EngineFolderModelStrength
Chatterboxservers/tts/chatterbox/Chatterbox TurboEnglish, lightweight, expressive bracket tags
Qwen3-TTSservers/tts/qwen3tts/Qwen3-TTS 1.7B BaseLarge but accurate multilingual reference-audio cloning (RECOMMENDED)
IrodoriTTSservers/tts/irodoritts/Irodori-TTS 500M v2Japanese-focused reference-audio cloning, styles with emojis

Each folder contains a server.py and requirements.txt. Start the server, then register it in Discord with /provider custom-endpoints add (capability: speech). Upload a short reference audio clip via /speech voice-add and assign it to a persona with /speech voice-assign. The clip can be in any audio format (TomoriBot automatically converts it to mono WAV), but it is strongly recommended to use a 10-20 second clip with no background music.
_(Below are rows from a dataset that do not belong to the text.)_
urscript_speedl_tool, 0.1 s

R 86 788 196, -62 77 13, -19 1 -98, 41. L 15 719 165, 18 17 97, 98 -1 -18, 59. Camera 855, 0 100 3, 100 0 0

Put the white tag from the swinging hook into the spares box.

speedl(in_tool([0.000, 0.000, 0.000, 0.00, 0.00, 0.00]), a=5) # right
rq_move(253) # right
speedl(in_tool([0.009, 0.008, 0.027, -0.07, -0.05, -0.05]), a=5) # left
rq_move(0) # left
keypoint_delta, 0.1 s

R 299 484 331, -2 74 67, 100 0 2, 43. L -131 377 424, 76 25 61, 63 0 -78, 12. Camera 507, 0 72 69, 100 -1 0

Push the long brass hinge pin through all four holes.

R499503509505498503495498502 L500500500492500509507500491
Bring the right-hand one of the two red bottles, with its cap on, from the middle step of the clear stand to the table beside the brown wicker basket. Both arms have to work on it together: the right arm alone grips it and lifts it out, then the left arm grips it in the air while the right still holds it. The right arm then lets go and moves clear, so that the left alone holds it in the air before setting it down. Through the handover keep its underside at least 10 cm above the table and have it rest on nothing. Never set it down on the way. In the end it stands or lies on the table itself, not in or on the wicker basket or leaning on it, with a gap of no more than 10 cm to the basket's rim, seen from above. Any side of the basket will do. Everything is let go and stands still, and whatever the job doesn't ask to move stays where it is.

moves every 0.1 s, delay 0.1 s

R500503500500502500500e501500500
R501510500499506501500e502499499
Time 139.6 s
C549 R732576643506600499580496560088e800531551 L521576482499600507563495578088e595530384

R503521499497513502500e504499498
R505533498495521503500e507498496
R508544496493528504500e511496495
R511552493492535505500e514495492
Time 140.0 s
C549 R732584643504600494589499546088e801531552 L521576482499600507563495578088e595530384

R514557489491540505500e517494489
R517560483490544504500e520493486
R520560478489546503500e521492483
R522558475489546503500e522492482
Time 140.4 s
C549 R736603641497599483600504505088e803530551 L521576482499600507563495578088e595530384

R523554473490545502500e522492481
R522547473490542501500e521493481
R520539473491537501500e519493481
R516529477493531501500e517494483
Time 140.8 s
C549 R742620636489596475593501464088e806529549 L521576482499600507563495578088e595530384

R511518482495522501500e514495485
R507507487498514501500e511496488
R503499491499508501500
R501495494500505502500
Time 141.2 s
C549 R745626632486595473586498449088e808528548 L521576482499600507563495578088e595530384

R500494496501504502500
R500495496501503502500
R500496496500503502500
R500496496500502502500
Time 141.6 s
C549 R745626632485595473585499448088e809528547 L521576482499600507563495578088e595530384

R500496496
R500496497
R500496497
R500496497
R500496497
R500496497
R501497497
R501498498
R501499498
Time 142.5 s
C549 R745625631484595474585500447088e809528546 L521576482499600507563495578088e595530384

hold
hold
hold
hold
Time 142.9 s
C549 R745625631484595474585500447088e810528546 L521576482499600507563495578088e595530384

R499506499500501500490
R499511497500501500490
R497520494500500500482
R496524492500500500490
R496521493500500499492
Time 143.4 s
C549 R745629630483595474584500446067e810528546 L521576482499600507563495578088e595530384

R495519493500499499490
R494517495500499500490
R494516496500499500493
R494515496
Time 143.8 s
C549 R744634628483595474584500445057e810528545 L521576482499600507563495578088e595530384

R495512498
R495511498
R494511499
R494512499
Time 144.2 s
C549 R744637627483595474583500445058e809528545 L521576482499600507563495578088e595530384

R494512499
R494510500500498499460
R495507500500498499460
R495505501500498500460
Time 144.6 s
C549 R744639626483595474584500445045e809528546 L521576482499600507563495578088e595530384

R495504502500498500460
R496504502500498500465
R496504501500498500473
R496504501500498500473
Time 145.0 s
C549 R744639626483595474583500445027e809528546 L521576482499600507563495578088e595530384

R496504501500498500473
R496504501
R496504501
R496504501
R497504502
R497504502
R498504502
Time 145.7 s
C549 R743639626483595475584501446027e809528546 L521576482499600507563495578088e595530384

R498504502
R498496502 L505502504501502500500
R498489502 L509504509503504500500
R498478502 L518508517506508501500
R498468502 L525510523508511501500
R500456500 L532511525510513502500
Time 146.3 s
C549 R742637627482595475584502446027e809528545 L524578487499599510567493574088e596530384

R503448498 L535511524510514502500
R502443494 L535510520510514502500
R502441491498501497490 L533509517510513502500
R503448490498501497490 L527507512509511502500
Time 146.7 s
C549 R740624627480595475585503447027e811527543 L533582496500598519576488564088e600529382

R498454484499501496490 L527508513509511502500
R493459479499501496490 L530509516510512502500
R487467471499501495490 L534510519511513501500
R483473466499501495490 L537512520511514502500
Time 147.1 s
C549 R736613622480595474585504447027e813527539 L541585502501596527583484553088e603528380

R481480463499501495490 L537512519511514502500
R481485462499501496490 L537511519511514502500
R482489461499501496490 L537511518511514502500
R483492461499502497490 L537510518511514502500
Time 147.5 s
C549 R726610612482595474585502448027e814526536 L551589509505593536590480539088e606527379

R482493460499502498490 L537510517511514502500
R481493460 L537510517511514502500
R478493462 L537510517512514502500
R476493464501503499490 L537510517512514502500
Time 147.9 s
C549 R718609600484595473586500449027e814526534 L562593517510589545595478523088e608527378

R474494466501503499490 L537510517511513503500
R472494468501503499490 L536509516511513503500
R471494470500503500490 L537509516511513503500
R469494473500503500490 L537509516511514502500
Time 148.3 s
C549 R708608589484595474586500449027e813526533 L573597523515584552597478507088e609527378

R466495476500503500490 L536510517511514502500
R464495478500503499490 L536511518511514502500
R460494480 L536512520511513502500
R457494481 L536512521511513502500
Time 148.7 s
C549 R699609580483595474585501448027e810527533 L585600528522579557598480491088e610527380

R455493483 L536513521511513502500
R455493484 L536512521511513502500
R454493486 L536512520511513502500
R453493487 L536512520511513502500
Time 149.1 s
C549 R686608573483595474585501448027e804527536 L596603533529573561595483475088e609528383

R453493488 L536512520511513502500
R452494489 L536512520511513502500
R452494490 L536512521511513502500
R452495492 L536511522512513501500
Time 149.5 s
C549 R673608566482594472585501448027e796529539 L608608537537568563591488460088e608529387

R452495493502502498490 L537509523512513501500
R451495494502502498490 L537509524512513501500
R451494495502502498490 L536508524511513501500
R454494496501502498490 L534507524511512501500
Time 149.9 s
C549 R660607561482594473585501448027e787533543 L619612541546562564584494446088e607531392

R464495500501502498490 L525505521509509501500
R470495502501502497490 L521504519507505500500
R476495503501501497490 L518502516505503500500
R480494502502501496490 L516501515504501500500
ElevenLabs is also supported as a cloud TTS/STT option via /speech elevenlabs.

A reference WhisperX server is included for transcribing audio attachments sent to TomoriBot.

  • Server script: servers/stt/whisperx_server.py
  • Exposes the standard OpenAI /v1/audio/transcriptions endpoint shape
  • Compatible alternatives: whisper.cpp HTTP mode, KoboldCPP STT

Register via /custom-endpoints add (capability: transcription). Use /help transcription in Discord for a step-by-step setup guide.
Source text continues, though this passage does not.